The goal here is simply to eliminate duplication, not the core regulation.  Just eliminating duplication would free up significant amounts of cybersecurity resources and save billions of dollars for both industry and government which can be put to more effective cybersecurity initiatives. A recent letter from House Oversight and Government Reform Chairman, cosigned by several other congressional committee chairs stated that “eliminating the duplicative landscape of cyber regulations is the fastest, most cost-effective way to materially improve the nation’s cybersecurity.”

 

  1. Mandate that all remaining cyber regulation be required to meet clear cost benefit goals. Cost benefit analysis (CBA) is commonplace in most regulatory environments, but not cybersecurity. Regulations are not useful if they do not meet their intended goals i.e. effective.  Regulations are not sustainable if they are cost prohibitive, i.e. cost-effective.  All cyber regulations – especially given the unbalanced economic of cybersecurity – need to be subject to CBA. If a regulation cannot meet its CBA, then it needs to be amended or replaces. This reform would introduce a needed economics criteria into the overall security assessment process and change the goal of cyber regulation from compliance to effectiveness

 

  1. Build the workforce. In the US there are an estimated 500,000 cyber jobs currently unfilled and world-wide that number reaches to the millions. Moreover, the nature of the cyber workforce is changing with AI able to perform many basic level functions, but also generating the need for even better trained personnel.
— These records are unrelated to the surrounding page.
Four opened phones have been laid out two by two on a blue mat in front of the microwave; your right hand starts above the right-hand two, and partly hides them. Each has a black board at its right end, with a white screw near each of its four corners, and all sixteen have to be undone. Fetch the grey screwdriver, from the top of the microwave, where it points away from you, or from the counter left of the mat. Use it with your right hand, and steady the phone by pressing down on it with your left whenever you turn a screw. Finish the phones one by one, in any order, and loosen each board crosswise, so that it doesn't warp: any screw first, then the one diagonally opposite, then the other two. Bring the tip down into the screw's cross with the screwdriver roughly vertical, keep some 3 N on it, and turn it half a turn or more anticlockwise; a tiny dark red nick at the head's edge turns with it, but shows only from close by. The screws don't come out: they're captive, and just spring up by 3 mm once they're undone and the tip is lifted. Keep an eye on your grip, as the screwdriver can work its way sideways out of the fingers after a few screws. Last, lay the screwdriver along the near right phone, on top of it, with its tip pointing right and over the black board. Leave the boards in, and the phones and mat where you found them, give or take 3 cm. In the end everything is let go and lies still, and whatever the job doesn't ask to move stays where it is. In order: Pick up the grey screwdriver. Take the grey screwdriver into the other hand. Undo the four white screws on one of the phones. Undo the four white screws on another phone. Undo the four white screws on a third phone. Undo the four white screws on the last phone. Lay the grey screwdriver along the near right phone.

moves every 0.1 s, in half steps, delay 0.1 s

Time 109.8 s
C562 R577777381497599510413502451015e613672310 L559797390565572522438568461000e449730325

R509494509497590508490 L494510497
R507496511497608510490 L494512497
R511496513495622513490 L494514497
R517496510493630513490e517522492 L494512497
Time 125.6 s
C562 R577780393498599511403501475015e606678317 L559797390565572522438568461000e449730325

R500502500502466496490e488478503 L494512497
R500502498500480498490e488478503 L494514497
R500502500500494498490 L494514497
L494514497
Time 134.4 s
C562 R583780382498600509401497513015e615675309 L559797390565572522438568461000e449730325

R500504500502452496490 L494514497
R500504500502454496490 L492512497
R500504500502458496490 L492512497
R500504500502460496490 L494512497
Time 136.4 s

Quantum computing is a great example. “Q-Day,” when quantum technology mauy undermine all current encryption and hence security, is estimated as only a few years away.    When that happens, without a massive program to create adequate experts to help virtually every orgianzation with sensitive data make a speedy transition to the post-quantum world there could be a security breakdown of massive proportions. We have nowhere near enough trained personnel to manage just this one coming change.

 

The Bible tells us that Paul got back on his horse and proceeded with enlightenment and spread the word that made life better for millions.  One hopes Mr. Lepassaar will now get on his horse and help lead the EU to a more productive and secure cyber world.